Elsevier

Vaccine

Volume 20, Issues 31–32, 1 November 2002, Pages 3744-3751
Vaccine

Induction of cytotoxic T-lymphocytes specific for bovine herpesvirus-1 by DNA immunization

https://doi.org/10.1016/S0264-410X(02)00375-4Get rights and content

Abstract

Cytotoxic T-lymphocytes (CTLs) are critical for the defense against herpesvirus infections, in which cell-to-cell spread occurs earlier than the hematogenous spread. The ability of bovine herpesvirus-1 (BHV-1) to undergo latency, to induce apoptosis of CD4+ T-lymphocytes, and to down-regulate the expression of major histocompatibility complex (MHC) class I molecules, necessitates the development of immunization strategies that do not involve the live virus. The objective of this study was to evaluate the feasibility of DNA immunization as a means of induction of CTLs against BHV-1. Mice were injected either by intramuscular (IM) or intradermal (ID) route with a Sindbis virus-based plasmid carrying the gene encoding the glycoprotein D (gD) of BHV-1. Splenocytes from the immunized mice were re-stimulated in vitro with gD-transduced syngeneic fibroblasts.

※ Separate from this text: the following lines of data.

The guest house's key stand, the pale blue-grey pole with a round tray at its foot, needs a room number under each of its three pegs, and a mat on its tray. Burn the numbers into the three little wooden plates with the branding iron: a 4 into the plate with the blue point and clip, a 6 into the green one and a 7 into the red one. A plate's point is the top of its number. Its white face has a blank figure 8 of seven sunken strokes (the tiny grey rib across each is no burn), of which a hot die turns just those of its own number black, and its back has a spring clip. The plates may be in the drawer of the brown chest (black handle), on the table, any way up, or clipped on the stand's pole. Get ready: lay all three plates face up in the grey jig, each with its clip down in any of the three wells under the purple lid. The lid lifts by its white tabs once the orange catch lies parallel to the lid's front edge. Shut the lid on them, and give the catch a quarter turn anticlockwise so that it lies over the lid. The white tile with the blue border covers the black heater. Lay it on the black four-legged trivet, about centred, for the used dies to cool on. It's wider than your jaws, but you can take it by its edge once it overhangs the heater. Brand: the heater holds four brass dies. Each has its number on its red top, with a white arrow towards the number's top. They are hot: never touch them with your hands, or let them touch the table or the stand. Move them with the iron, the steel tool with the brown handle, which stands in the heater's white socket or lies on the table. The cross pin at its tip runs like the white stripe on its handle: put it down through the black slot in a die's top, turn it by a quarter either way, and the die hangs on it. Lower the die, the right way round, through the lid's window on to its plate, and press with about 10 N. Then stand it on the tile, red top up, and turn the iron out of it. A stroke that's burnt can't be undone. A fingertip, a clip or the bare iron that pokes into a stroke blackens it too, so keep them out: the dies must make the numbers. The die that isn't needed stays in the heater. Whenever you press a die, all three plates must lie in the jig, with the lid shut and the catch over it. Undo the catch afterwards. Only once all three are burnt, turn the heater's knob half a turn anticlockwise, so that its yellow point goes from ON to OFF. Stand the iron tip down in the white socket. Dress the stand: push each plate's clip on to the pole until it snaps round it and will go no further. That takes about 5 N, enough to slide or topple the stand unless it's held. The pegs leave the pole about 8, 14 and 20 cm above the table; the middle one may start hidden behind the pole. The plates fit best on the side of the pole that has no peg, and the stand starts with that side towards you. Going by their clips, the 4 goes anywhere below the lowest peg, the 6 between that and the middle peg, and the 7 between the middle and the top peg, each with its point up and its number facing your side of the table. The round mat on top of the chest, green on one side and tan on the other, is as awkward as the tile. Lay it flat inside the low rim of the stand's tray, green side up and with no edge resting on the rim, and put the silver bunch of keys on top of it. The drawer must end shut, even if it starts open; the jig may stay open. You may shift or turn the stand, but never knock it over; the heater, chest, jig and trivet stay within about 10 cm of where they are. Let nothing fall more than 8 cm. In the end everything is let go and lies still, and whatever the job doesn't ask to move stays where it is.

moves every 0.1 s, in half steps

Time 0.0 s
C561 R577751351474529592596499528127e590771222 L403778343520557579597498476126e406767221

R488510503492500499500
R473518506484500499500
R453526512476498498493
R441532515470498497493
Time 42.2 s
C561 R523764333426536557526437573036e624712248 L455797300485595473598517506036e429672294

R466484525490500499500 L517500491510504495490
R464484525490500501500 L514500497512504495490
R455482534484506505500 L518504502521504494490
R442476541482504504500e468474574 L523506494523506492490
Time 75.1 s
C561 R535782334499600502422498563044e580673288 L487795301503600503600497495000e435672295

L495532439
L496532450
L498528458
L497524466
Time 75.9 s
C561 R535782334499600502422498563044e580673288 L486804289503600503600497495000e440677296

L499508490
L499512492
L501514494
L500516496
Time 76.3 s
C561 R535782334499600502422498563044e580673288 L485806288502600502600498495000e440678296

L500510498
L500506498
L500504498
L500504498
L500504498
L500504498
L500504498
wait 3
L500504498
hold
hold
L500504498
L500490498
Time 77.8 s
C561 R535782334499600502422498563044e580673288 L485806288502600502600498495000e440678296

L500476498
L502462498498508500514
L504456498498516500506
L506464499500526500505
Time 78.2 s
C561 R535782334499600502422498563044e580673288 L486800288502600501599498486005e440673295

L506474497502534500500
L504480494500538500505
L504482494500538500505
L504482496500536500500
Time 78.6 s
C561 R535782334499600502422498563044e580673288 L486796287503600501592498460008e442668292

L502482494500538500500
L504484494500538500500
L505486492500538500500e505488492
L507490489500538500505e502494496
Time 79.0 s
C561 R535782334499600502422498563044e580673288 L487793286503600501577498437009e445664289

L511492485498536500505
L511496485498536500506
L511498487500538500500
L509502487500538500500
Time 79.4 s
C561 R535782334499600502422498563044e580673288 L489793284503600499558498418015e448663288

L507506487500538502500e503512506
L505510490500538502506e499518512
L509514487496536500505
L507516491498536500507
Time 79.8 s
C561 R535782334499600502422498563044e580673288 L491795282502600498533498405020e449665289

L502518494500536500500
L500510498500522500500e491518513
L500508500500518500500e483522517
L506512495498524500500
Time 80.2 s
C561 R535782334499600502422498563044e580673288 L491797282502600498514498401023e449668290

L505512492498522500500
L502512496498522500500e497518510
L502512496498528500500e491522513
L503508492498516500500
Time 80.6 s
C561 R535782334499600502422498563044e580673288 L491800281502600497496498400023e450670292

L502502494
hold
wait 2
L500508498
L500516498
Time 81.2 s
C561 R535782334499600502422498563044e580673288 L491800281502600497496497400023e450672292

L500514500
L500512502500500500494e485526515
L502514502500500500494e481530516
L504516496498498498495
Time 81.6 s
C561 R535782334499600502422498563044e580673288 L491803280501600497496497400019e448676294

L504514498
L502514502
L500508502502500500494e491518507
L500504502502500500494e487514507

The CTLs generated specifically lysed syngeneic targets, either transduced with gD or infected with BHV-1. IM route of inoculation induced a better CTL response when compared to ID route with respect to onset, magnitude and duration of immunity. These results indicate the feasibility of using a plasmid carrying the gene encoding BHV-1 gD as an immunogen to induce CTLs against BHV-1.

Introduction

Bovine herpesvirus-1 (BHV-1), an alphaherpesvirus, is an important etiological agent of bovine respiratory disease complex which costs over US$ 500 million annually to the US cattle industry alone [1]. The virus causes a wide variety of clinical manifestations that include infectious rhinotracheitis, pustular vulvo-vaginitis/balanoposthitis and neurological disease [2]. Infection with BHV-1 leads to secondary bacterial infection, particularly with Mannheimia (Pasteurella) haemolytica, resulting in fatal calf pneumonia [2]. The ability of BHV-1 to undergo latency and induce immunosuppression presents major difficulties in controlling this infection. The mechanisms of immunosuppression induced by BHV-1 include: (1) down-regulation of cell surface expression of major histocompatibility complex (MHC) class I molecules [3], [4]; and (2) induction of apoptosis of several subtypes of bovine leukocytes such as CD4+ T-lymphocytes, B cells and monocytes [5], [6], [7].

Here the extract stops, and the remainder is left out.